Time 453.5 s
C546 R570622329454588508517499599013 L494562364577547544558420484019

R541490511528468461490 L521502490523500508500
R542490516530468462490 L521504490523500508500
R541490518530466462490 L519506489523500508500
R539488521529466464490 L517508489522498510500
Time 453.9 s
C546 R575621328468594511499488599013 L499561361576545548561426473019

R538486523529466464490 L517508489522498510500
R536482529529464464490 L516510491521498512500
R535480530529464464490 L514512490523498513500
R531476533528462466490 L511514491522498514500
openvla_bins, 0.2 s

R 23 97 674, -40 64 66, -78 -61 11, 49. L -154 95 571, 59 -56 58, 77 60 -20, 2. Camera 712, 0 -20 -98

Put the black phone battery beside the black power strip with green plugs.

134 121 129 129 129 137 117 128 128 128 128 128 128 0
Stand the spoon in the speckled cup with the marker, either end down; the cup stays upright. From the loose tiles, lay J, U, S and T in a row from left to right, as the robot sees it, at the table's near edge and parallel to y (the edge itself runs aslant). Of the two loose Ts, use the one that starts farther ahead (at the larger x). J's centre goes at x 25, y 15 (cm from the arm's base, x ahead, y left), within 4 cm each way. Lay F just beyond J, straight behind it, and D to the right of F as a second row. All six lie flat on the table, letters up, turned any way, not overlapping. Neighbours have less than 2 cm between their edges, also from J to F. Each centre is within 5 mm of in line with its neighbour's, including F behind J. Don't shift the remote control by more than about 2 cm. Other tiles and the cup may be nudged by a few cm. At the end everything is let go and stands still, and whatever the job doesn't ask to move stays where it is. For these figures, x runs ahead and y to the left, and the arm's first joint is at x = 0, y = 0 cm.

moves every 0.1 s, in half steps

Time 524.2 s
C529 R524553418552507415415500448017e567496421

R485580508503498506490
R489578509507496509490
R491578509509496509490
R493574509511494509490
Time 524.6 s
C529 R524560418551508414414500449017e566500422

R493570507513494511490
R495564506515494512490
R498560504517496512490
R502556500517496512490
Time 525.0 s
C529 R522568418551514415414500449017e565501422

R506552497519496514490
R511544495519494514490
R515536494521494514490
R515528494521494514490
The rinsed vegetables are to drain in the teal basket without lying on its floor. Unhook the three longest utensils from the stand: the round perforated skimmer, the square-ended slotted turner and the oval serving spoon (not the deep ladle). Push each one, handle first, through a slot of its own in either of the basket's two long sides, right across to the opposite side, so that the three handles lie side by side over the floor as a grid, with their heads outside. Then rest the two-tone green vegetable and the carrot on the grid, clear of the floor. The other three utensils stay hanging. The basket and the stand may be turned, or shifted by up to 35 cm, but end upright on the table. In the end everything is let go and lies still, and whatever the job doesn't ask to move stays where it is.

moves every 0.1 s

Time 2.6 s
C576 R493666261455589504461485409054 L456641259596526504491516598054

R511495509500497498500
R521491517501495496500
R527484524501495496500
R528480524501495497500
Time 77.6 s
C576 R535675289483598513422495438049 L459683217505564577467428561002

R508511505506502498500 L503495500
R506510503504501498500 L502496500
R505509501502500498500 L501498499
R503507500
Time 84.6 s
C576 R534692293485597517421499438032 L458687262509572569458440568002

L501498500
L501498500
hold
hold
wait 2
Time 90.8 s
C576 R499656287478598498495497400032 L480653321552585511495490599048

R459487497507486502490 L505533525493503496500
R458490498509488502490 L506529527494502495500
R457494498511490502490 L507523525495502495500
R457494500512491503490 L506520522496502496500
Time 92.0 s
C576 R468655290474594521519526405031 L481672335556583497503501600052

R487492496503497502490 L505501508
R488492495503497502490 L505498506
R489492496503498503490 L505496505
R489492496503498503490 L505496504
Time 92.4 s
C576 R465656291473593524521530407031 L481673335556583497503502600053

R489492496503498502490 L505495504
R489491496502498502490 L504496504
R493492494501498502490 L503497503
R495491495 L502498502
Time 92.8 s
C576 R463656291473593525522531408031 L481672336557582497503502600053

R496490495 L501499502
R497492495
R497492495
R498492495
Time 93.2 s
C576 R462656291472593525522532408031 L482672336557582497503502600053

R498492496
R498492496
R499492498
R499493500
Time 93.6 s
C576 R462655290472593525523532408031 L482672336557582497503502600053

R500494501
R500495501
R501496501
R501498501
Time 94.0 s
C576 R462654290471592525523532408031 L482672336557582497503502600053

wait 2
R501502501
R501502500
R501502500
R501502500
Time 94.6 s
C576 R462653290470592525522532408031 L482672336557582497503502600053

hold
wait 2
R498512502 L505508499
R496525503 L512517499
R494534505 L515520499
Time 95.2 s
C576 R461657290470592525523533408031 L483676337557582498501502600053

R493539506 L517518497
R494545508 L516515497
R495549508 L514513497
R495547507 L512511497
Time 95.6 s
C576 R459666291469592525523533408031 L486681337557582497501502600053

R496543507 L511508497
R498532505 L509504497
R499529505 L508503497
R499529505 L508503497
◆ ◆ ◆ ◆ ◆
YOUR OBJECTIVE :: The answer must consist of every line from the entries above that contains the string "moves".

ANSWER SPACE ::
moves every 0.1 s, in half steps
moves every 0.1 s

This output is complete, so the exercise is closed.